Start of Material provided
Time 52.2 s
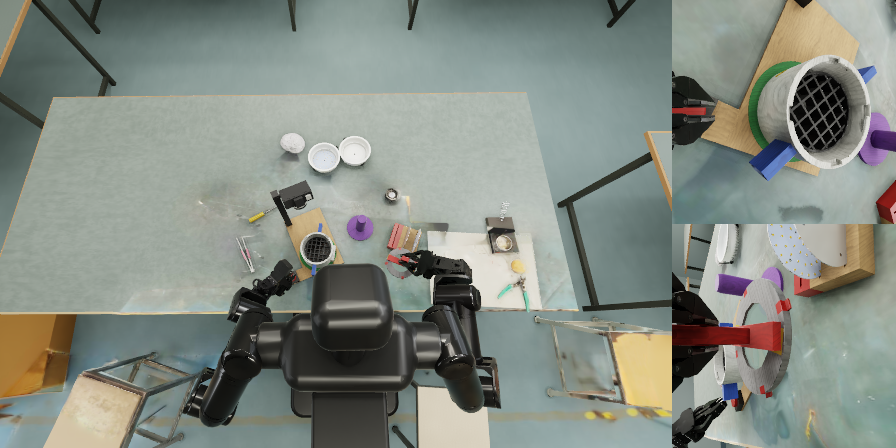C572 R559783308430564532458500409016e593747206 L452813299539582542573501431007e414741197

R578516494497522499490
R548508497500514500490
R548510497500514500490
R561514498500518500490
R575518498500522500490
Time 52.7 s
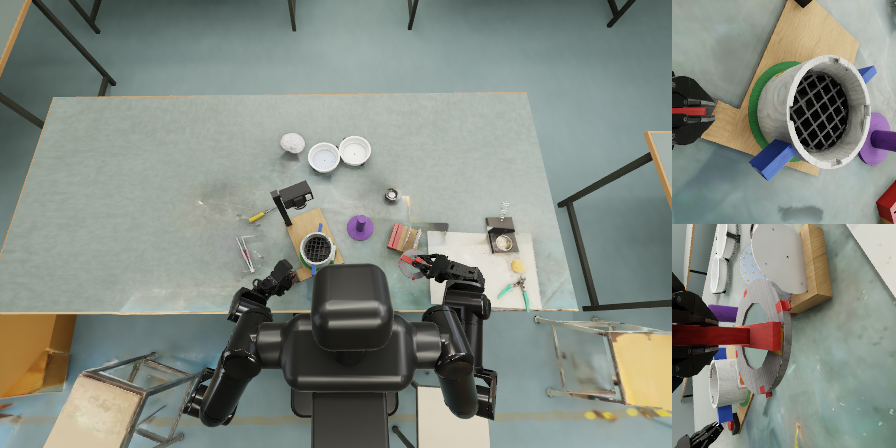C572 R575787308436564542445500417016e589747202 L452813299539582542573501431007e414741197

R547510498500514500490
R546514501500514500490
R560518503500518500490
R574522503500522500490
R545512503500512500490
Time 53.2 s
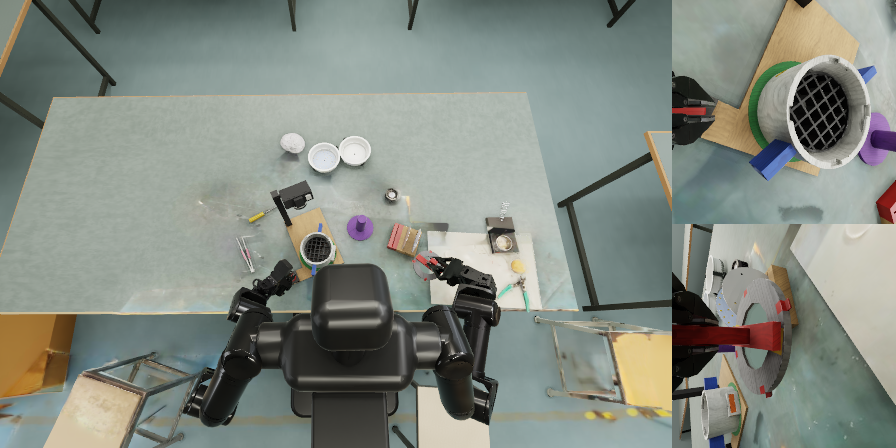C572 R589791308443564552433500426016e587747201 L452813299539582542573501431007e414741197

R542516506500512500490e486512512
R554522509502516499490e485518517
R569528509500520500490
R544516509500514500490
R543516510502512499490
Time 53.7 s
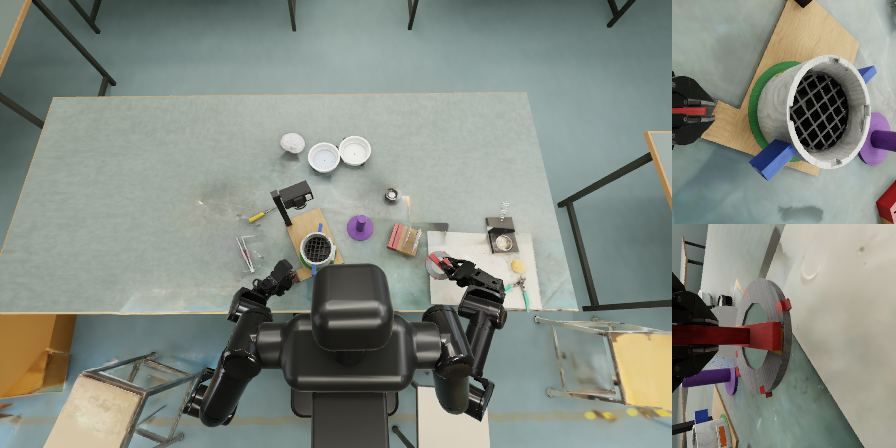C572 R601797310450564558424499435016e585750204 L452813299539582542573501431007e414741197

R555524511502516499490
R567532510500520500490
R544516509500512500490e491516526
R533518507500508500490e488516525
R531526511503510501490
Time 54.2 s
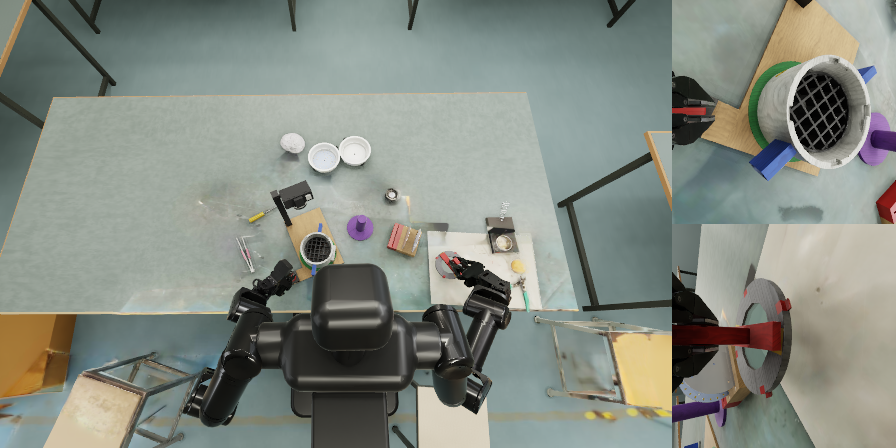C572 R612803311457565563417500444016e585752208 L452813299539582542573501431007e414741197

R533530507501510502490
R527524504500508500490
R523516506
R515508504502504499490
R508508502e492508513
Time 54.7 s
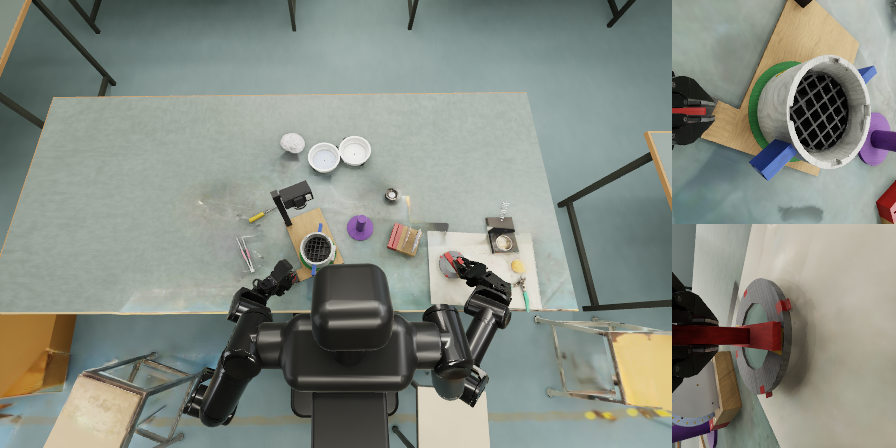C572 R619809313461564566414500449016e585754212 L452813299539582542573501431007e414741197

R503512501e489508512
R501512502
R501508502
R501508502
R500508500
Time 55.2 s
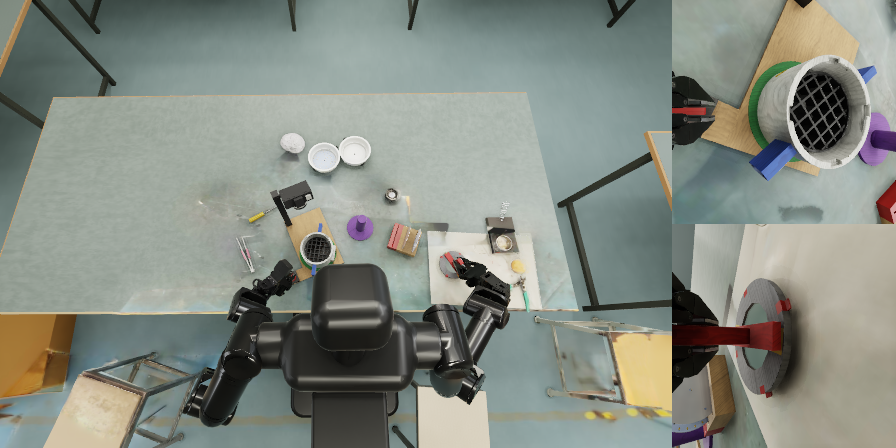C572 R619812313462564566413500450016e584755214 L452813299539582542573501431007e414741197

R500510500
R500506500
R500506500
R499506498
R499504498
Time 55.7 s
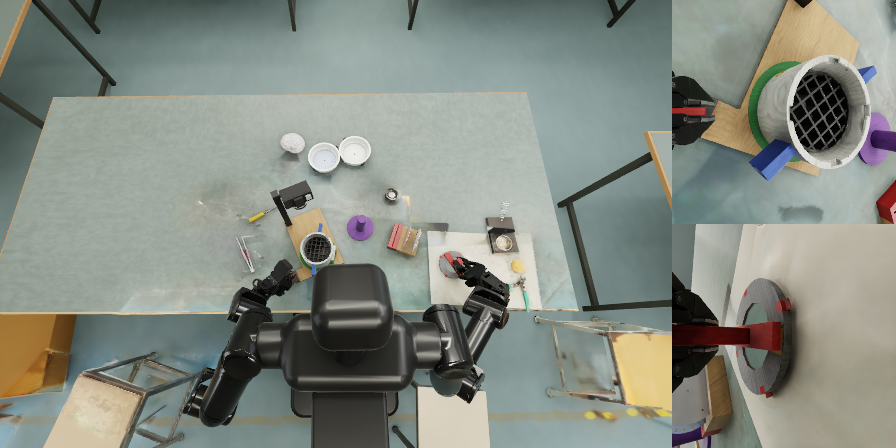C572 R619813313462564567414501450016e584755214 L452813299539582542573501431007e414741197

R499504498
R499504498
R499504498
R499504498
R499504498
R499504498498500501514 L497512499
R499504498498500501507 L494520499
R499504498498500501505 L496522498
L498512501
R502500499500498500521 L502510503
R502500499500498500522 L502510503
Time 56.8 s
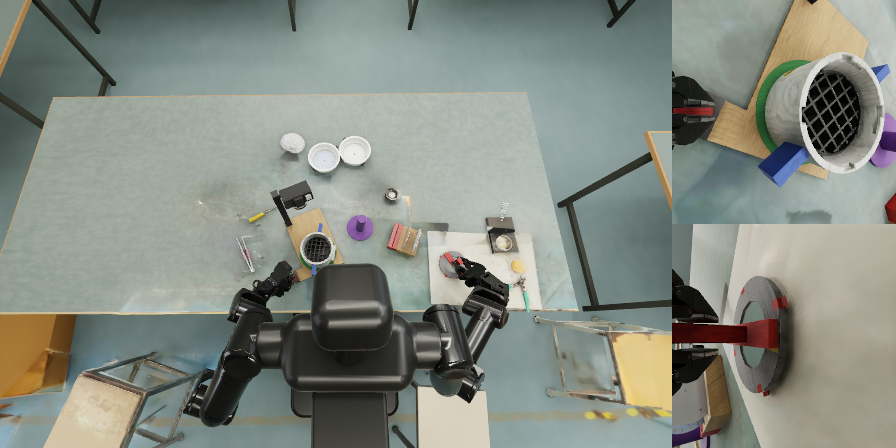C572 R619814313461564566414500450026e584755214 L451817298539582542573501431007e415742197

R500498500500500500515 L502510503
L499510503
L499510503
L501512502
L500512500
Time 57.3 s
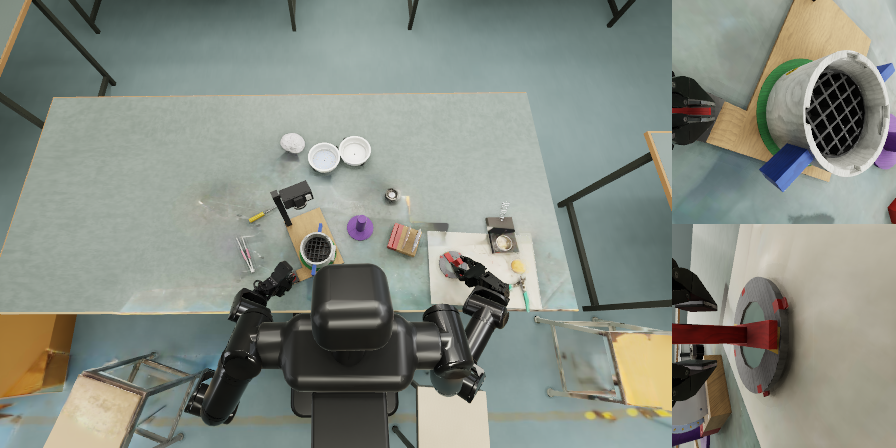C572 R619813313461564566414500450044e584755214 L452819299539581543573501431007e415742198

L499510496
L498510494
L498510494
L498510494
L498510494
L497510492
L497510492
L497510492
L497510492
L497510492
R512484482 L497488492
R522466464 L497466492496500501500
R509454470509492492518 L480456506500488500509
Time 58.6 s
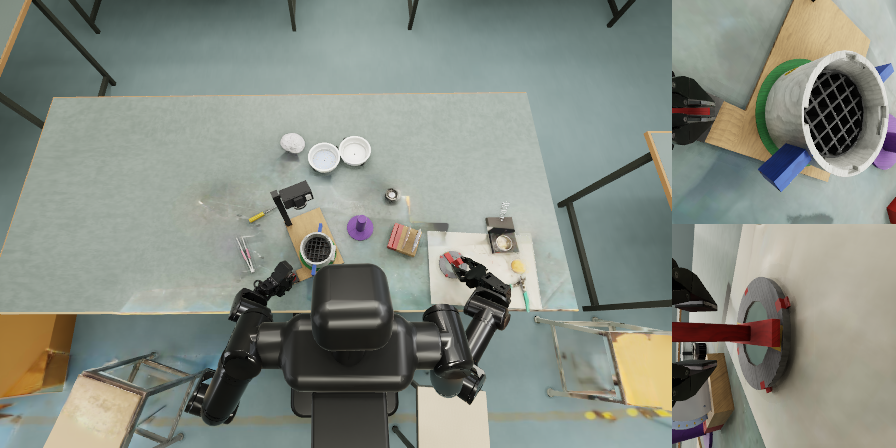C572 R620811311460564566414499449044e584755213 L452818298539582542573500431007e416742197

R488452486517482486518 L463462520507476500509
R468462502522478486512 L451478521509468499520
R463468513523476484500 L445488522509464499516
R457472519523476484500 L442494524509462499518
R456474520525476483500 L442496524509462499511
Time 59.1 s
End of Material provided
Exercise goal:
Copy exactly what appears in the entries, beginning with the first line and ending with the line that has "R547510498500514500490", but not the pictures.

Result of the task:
Time 52.2 s
C572 R559783308430564532458500409016e593747206 L452813299539582542573501431007e414741197

R578516494497522499490
R548508497500514500490
R548510497500514500490
R561514498500518500490
R575518498500522500490
Time 52.7 s
C572 R575787308436564542445500417016e589747202 L452813299539582542573501431007e414741197

R547510498500514500490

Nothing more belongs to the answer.